The collective communication on display in these trios can also take subtler forms. “Tone IQ,” from Shipp’s album “New Concepts in Piano Trio Jazz,” gives weight to the record’s lofty title with its uncommonly spacious approach. Shipp long ago proved himself a master of the tougher, edgier side of free-form jazz, but his work has always made ample room for poetic understatement. Here, he and his long-standing collaborators Michael Bisio and Newman Taylor Baker on bass and drums take that element to an arresting extreme, introducing sonic events with sculptural care — a swooping arco figure from Bisio, a few cymbal or drum-rim taps from Baker, a slow-motion melodic phrase from Shipp — and punctuating them with gulfs of silence.

Davis achieves something similar on a handful of pieces from “Run the Gauntlet,” an outstanding first effort from her new trio with bassist Robert Hurst and drummer Johnathan Blake. Hurst, who powered bands led by both Wynton and Branford Marsalis in the ‘80s, and Blake, one of the contemporary scene’s most reliably propulsive percussionists, are both expert drivers of the beat. But on “Softly, as You Wake,” for example, they assert themselves as master texturalists, as Hurst mingles sparse bowed bass with Blake’s cymbal scrapes, washes and flutters, and Davis adds crystalline patterns that combine her instrument’s natural sound with tasteful prepared piano. On the epic title suite, the trio digs heartily into Davis’ obliquely funky vamps, uniting and diverging in turn to dazzling effect.

This kind of rhythmic brio has been a hallmark of the 21st century piano trio, in part thanks to the influence of Iyer, whose work has employed an unconventional momentum for more than two decades. On his latest, “Compassion,” his current bandmates, bassist Linda May Han Oh and Sorey (in another standout appearance) shine on more reflective pieces like “Prelude: Orison,” but there’s a special excitement in hearing them gradually turn up the flame on a fierce yet refined prog-jazz riff on a piece like “Arch,” which honors Archbishop Desmond Tutu.

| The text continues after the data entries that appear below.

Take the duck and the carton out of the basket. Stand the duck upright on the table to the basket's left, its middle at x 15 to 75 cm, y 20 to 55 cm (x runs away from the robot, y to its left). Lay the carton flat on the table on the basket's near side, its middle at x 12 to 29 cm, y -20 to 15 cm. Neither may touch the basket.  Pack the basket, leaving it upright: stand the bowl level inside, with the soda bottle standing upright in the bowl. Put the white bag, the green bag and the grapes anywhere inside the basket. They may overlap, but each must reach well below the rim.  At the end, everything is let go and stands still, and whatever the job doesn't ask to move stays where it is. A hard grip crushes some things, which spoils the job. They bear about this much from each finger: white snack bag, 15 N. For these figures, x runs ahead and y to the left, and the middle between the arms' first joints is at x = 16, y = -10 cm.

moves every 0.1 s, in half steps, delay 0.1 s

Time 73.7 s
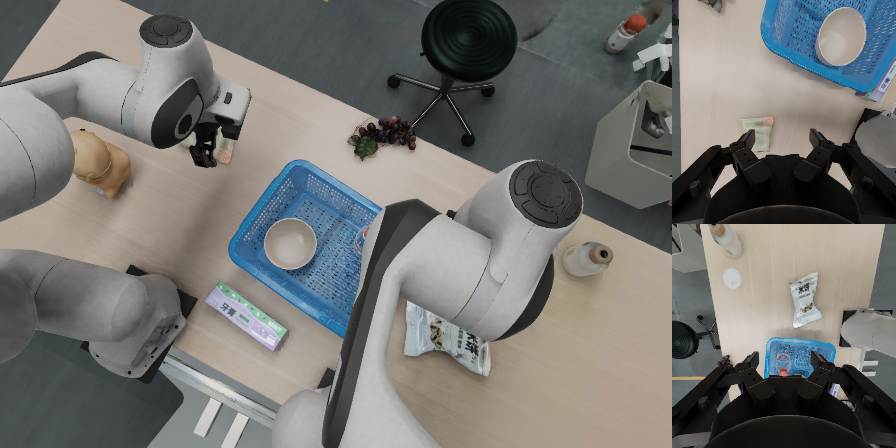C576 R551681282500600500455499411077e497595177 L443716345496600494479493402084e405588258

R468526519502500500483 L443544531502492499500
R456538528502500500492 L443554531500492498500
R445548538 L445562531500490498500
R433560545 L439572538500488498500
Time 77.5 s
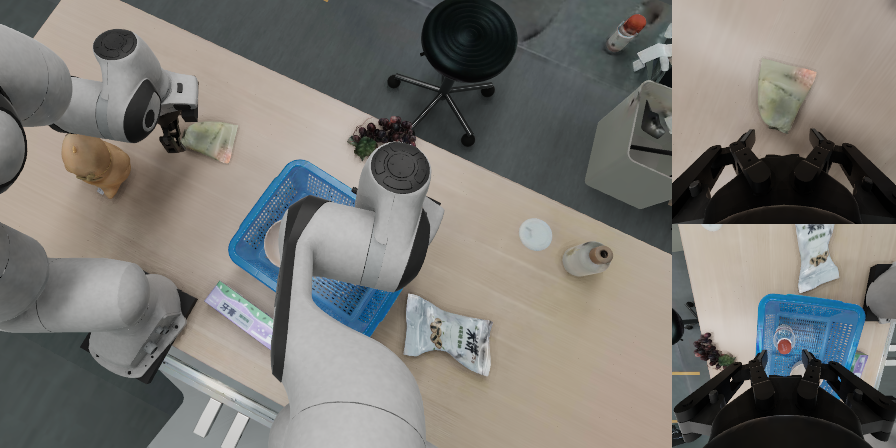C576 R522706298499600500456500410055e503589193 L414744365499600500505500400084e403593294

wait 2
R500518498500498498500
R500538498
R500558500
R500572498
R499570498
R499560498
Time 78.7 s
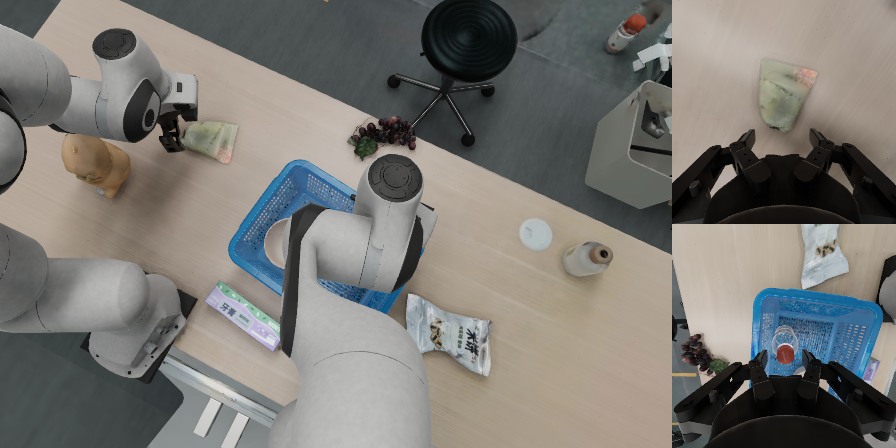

Connoisseurs of the modern piano-bass-drums unit as a kind of stealth power trio shouldn’t miss Sanchez’s “Perpetual Void,” on which she, bassist Chris Tordini and drummer Savannah Harris lean into choppy, pointillist figures to winningly tense effect; or Mitchell’s “Zealous Angles,” where he, Tordini and drummer Dan Weiss revel in the warped effects of rhythmic cohesion and collision.

The piano-trio efforts that have arrived this year often feel insular in a good way — mini aesthetic universes distinct from any prevailing trends in jazz, which lately has steered toward a channeling of the saxophone-centric ‘60s avant-garde or attempts at balmier inter-genre hybrids. Faced with more than 60 years’ worth of prior approaches, as well as new horizons looming, many musicians are smartly putting their own agendas first, staking out the territory that makes sense to them, and — much like the great piano-bass-drums combos of the past — constructing a whole world within a simple triangle.